Indigenous and Community Conserved Areas Registry

Indigenous and Community Conserved Areas Registry

Indigenous and Community Conserved Areas (ICCAs) are natural sites, resources and species' habitats conserved in a voluntary and self-directed way through community values, practices, rules and institutions. For hundreds of years, indigenous people and local communities have been a crucial part of conservation. While the conservation practices of ICCAs are potentially the oldest on earth, they are under- recognized and not well understood, thus leaving them in jeopardy from lack of political and financial support and increasingly vulnerable to external threats. Recent international meetings, including the 2003 World Parks Congress and the 2004 Programme of Work on Protected Areas of the Convention on Biological Diversity, have contributed to a re-evaluation of ICCAs as one of the main avenues to strengthen sustainable natural resource use and conservation. Thus, there is a need for detailed knowledge and experience to be gathered, analyzed, and shared.
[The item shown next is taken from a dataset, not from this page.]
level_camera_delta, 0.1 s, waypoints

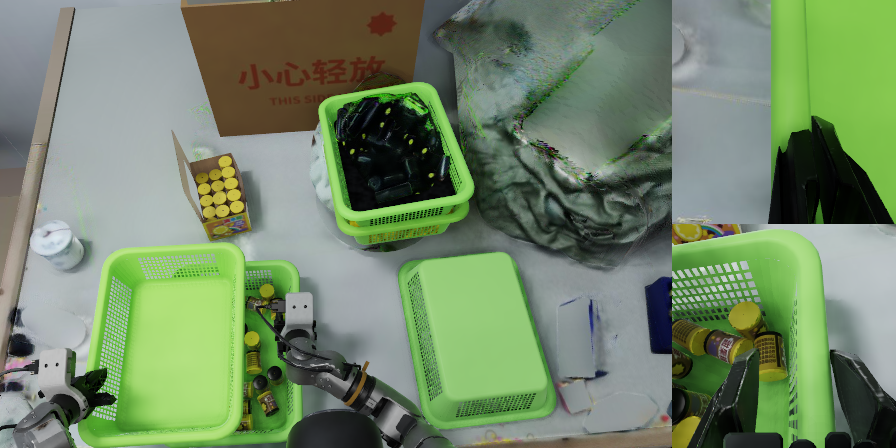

The ICCA Registry website is a pilot online database for Indigenous and Community Conserved Areas, offering information, maps, statistics and analysis on featured ICCAs to indigenous communities, researchers, conservation practitioners, policy and decision-makers and general public who want to understand and obtain information on ICCAs characteristics and geographical extent.

The purpose of the website is to help people understand ICCAs and their biodiversity, ecological and cultural values. The website aims to be a key source of global information and data on ICCAs for involved communities, practitioners, researchers and the general public. Through this website, information on ICCAs from different countries and regions of the world will be available in one place, guaranteeing improved access to information about ICCAs. In particular, the database will hold qualitative, quantitative and spatial data. The degree to which this is available directly to the public depends on the agreements we have with those who have contributed the information. The website, featured with visual aids and tools such as maps, videos and photos, represents the best way to circulate this valuable data around the globe, demonstrate ICCA conservation value and foster ICCA recognition.
 

ICCA Registry Website...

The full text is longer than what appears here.